Changing diets in a developing China are forcing the New Zealand government to rethink its infrastructure investment, according to a report out Tuesday.
The first National Infrastructure Evidence Base, published by the National Infrastructure Unit, said the growth of China would be one of the key influences on the New Zealand economy, one of the four infrastructure drivers, including population, technology and resources.
"The projected rise in wealth, living standards and changing dietary tastes in China has implications for New Zealand in terms of our export commodities (e.g. dairy, meat, forestry) and our export services (e.g. tourism, education). A sustained increase in commodity demand will likely create a need for investment in our productive water infrastructure, freight networks and supporting infrastructure," said the report.
With the world economy still plagued by uncertainty in the aftermath of the Global Financial Crisis, little to no growth in Europe, a moderate recovery in the United States and mixed results in other advanced economies, "the degree to which the appetite for agricultural commodities is sustained will have a significant impact on New Zealand," it said.

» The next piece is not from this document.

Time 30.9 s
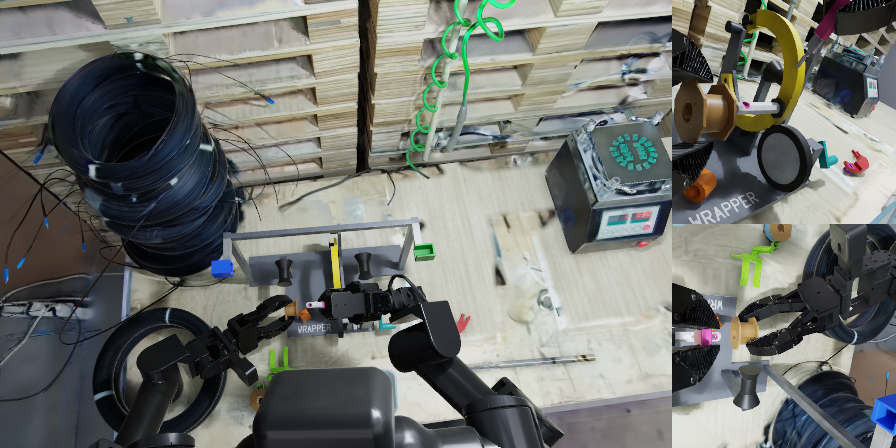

Finance Minister Bill English said the report showed plenty of scope to use and manage more than 120 billion NZ dollars (100.22 billion U.S. dollars) worth of public infrastructure assets.
"We face a range of infrastructure challenges, including from technology and demographic changes. Therefore, our traditional ways of spending more and building more infrastructure will need to change if we are to meet those challenges," English said in a statement.